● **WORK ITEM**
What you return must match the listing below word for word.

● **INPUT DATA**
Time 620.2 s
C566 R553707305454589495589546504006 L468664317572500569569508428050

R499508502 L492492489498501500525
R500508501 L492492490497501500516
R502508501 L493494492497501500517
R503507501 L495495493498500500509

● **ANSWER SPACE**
Time 620.2 s
C566 R553707305454589495589546504006 L468664317572500569569508428050

R499508502 L492492489498501500525
R500508501 L492492490497501500516
R502508501 L493494492497501500517
R503507501 L495495493498500500509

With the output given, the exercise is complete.